NOTE: Once an individual enrolls in
Medicare they are no longer eligible to
contribute to their HSA,
Health Savings Account.
The nice thing about an HSA,
Health Savings Account,
is that the contributions belong to the
contributor!! Any distributions from the
HSA are not taxed if they are used to
pay for a legitimate qualified medical,
dental or vision expense. Unlike
Flexible Spending Accounts (FSA) where
the contributions are forfeited if not
used by the end of the year, all of the
unused HSA funds remain available for
use in later years.
How much can a person contribute to an
HSA (
Health Savings Account )
annually?
An
individual can contribute up to a
maximum of $2,700.00 per year, or the
amount equal to a health plans annual
deductible. The same rules apply to a
family however the maximum allowed
contribution per year for a family HSA
is $5,450.00. One catch is that the
further into a calendar year, the less
can be contributed.
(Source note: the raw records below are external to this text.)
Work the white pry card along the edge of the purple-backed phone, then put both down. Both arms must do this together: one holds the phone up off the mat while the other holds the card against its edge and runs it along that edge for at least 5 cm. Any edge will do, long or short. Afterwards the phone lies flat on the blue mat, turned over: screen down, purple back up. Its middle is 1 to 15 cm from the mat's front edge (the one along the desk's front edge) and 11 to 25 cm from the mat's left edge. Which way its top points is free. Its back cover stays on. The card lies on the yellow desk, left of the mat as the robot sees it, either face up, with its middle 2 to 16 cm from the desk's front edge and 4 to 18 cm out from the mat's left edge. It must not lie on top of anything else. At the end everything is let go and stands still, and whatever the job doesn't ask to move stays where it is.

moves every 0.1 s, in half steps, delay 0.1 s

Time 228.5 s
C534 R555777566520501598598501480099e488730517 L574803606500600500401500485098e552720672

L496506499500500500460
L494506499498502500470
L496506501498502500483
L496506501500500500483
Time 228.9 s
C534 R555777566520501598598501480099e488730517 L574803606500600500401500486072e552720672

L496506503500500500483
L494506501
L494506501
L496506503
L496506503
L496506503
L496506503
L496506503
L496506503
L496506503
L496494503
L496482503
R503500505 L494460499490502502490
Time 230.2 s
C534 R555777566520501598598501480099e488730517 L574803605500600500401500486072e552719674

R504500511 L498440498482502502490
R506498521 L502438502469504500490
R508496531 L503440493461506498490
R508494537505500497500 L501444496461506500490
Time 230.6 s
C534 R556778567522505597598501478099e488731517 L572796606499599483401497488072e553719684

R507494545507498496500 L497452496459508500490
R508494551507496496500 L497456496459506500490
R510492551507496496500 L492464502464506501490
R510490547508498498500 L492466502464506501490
Example: If a HSA is
opened on July 1, 6 months have been
lost of the qualifying year therefore
only 1/2 of the allowable HSA amount can
be contributed.
Generally speaking, most unreimbursed
medical, dental, and vision expenses are
allowable under a Health Savings
Account. IRS publication 502 gives all
the specific details of what is allowed
and what is not. Use the following link
to print this information:
http://www.insuranceguys.com/irs502.pdf
We
look forward to any questions about HSAs,
or assistance in setting up this
program.
Remember,
we're only an email or phone call away.
Give us a call today at
800-585-8887.
Or e-mail us at
info@InsuranceGuys.com.
Thank you for
giving us an opportunity to serve you,
and your business.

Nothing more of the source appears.